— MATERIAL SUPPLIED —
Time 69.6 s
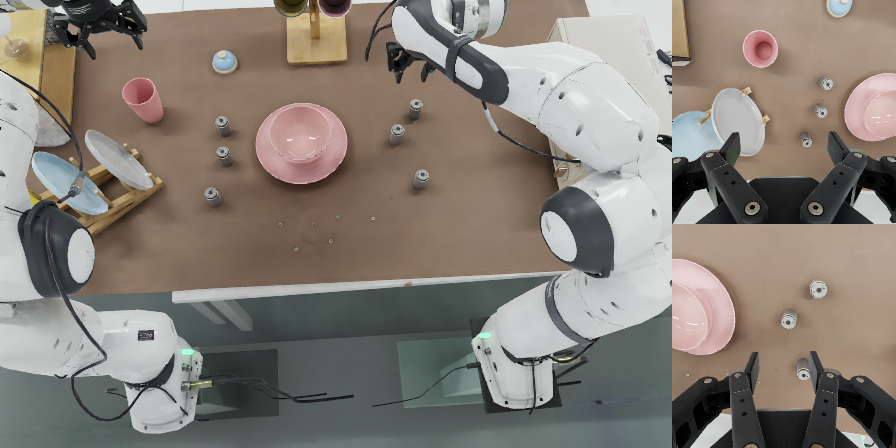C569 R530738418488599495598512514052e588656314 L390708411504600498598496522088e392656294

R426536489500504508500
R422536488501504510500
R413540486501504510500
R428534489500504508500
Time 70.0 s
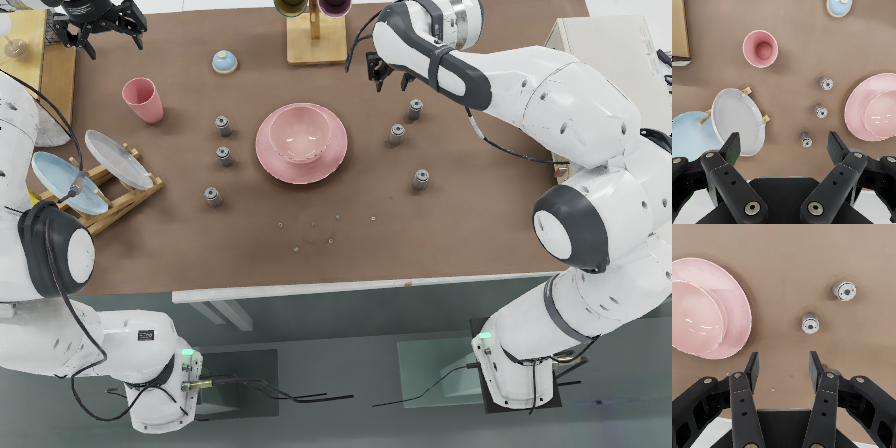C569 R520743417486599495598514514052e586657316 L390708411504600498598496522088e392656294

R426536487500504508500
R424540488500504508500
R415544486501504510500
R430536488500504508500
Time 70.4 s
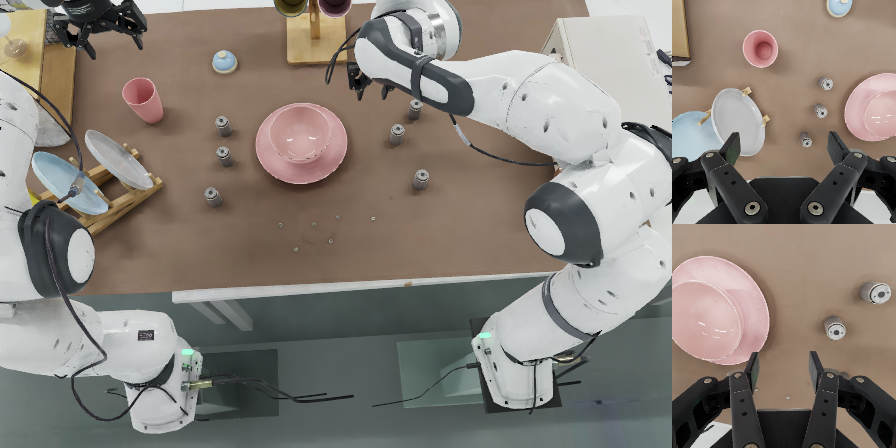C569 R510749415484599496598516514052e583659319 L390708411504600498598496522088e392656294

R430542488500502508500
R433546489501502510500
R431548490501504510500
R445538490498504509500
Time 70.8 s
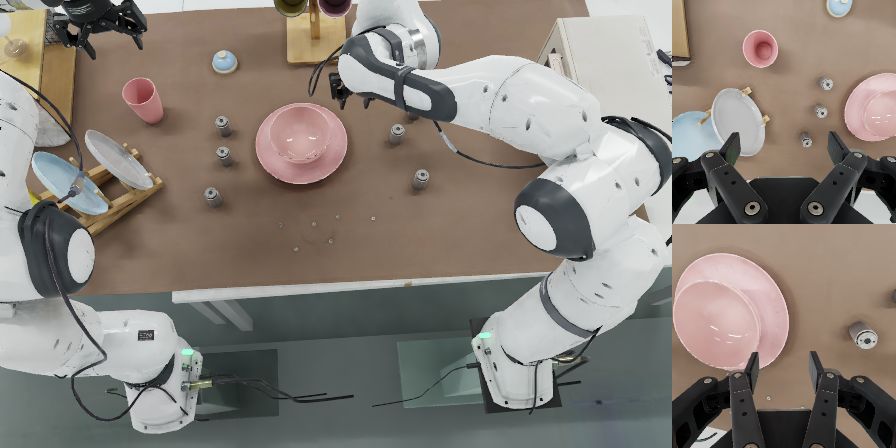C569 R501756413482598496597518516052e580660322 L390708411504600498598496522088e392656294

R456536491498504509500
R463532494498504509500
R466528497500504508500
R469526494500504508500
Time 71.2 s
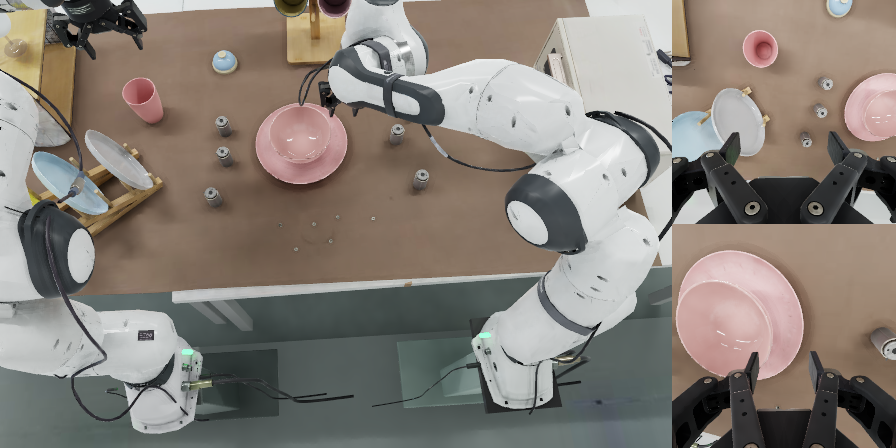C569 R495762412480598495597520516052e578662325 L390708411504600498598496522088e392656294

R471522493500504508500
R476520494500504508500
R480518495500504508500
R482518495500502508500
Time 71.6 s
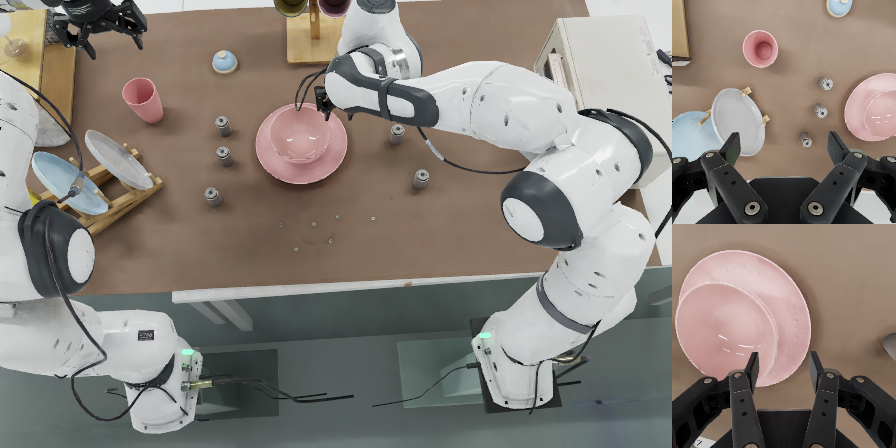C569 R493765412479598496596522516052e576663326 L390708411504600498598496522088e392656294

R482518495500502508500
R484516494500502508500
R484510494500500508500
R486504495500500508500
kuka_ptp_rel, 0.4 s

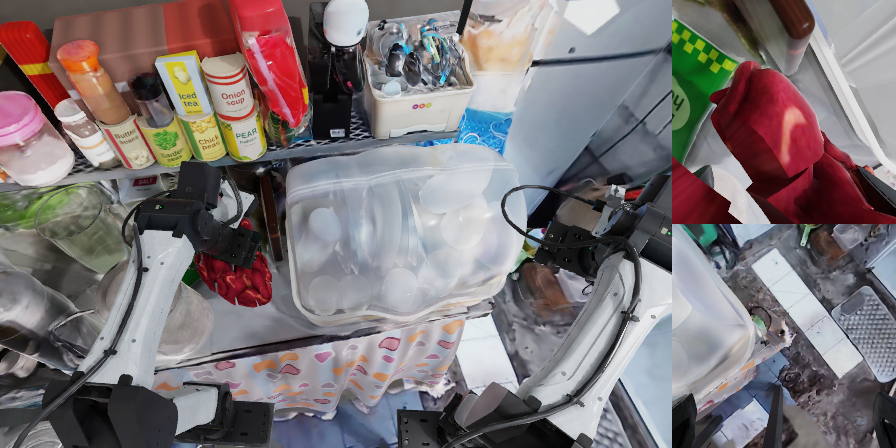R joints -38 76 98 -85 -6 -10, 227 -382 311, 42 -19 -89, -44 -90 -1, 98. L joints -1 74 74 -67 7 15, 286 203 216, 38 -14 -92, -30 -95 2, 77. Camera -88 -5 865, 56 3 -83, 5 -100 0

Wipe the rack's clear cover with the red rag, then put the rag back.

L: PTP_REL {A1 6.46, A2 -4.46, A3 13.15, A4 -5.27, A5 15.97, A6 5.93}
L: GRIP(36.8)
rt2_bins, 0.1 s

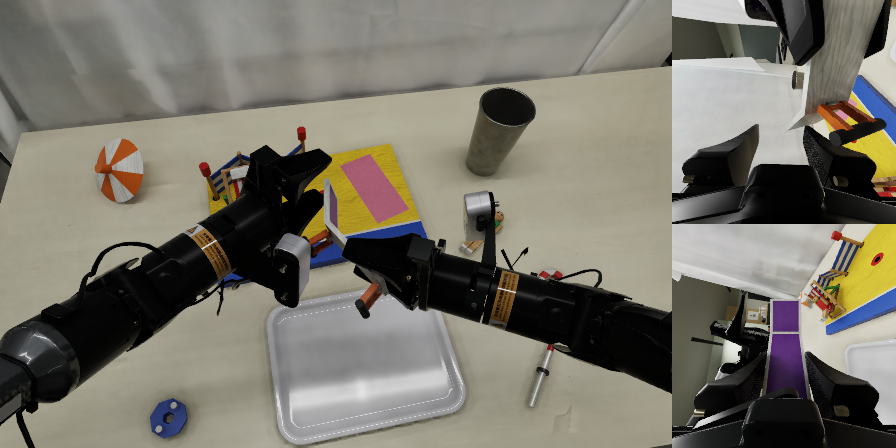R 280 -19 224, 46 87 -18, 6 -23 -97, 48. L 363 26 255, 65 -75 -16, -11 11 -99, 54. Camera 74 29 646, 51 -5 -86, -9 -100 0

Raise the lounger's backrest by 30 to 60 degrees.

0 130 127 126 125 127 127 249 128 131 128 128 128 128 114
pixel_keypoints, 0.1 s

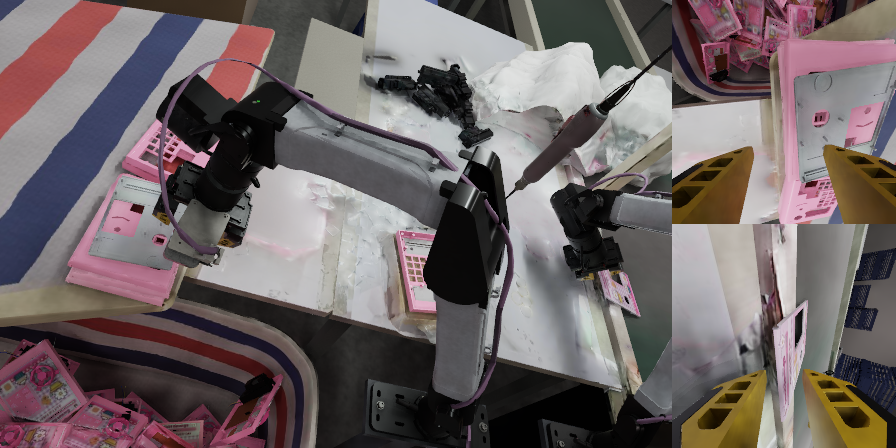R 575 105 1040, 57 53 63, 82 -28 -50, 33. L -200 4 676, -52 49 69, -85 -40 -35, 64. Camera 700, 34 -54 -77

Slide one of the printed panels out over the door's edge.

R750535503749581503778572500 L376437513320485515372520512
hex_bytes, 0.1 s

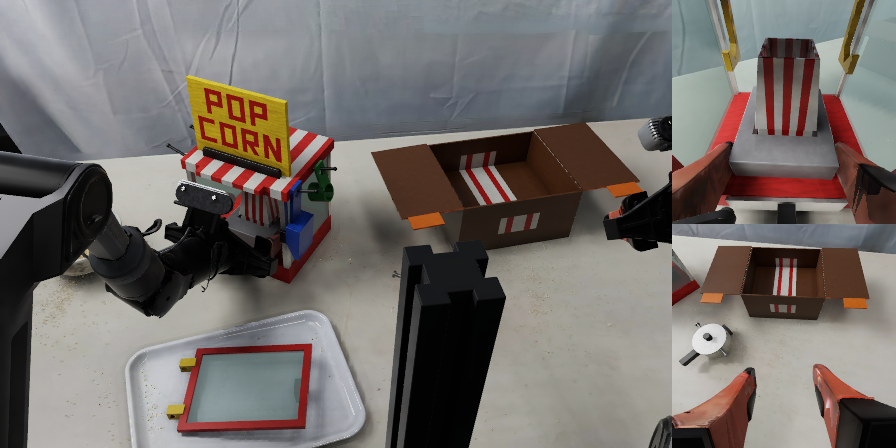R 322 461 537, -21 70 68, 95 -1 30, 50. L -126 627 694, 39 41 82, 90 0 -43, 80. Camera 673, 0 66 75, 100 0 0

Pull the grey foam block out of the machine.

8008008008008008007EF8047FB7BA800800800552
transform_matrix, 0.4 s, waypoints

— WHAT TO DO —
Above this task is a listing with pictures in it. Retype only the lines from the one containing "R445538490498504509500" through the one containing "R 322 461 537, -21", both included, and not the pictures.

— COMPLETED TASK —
R445538490498504509500
Time 70.8 s
C569 R501756413482598496597518516052e580660322 L390708411504600498598496522088e392656294

R456536491498504509500
R463532494498504509500
R466528497500504508500
R469526494500504508500
Time 71.2 s
C569 R495762412480598495597520516052e578662325 L390708411504600498598496522088e392656294

R471522493500504508500
R476520494500504508500
R480518495500504508500
R482518495500502508500
Time 71.6 s
C569 R493765412479598496596522516052e576663326 L390708411504600498598496522088e392656294

R482518495500502508500
R484516494500502508500
R484510494500500508500
R486504495500500508500
kuka_ptp_rel, 0.4 s

R joints -38 76 98 -85 -6 -10, 227 -382 311, 42 -19 -89, -44 -90 -1, 98. L joints -1 74 74 -67 7 15, 286 203 216, 38 -14 -92, -30 -95 2, 77. Camera -88 -5 865, 56 3 -83, 5 -100 0

Wipe the rack's clear cover with the red rag, then put the rag back.

L: PTP_REL {A1 6.46, A2 -4.46, A3 13.15, A4 -5.27, A5 15.97, A6 5.93}
L: GRIP(36.8)
rt2_bins, 0.1 s

R 280 -19 224, 46 87 -18, 6 -23 -97, 48. L 363 26 255, 65 -75 -16, -11 11 -99, 54. Camera 74 29 646, 51 -5 -86, -9 -100 0

Raise the lounger's backrest by 30 to 60 degrees.

0 130 127 126 125 127 127 249 128 131 128 128 128 128 114
pixel_keypoints, 0.1 s

R 575 105 1040, 57 53 63, 82 -28 -50, 33. L -200 4 676, -52 49 69, -85 -40 -35, 64. Camera 700, 34 -54 -77

Slide one of the printed panels out over the door's edge.

R750535503749581503778572500 L376437513320485515372520512
hex_bytes, 0.1 s

R 322 461 537, -21 70 68, 95 -1 30, 50. L -126 627 694, 39 41 82, 90 0 -43, 80. Camera 673, 0 66 75, 100 0 0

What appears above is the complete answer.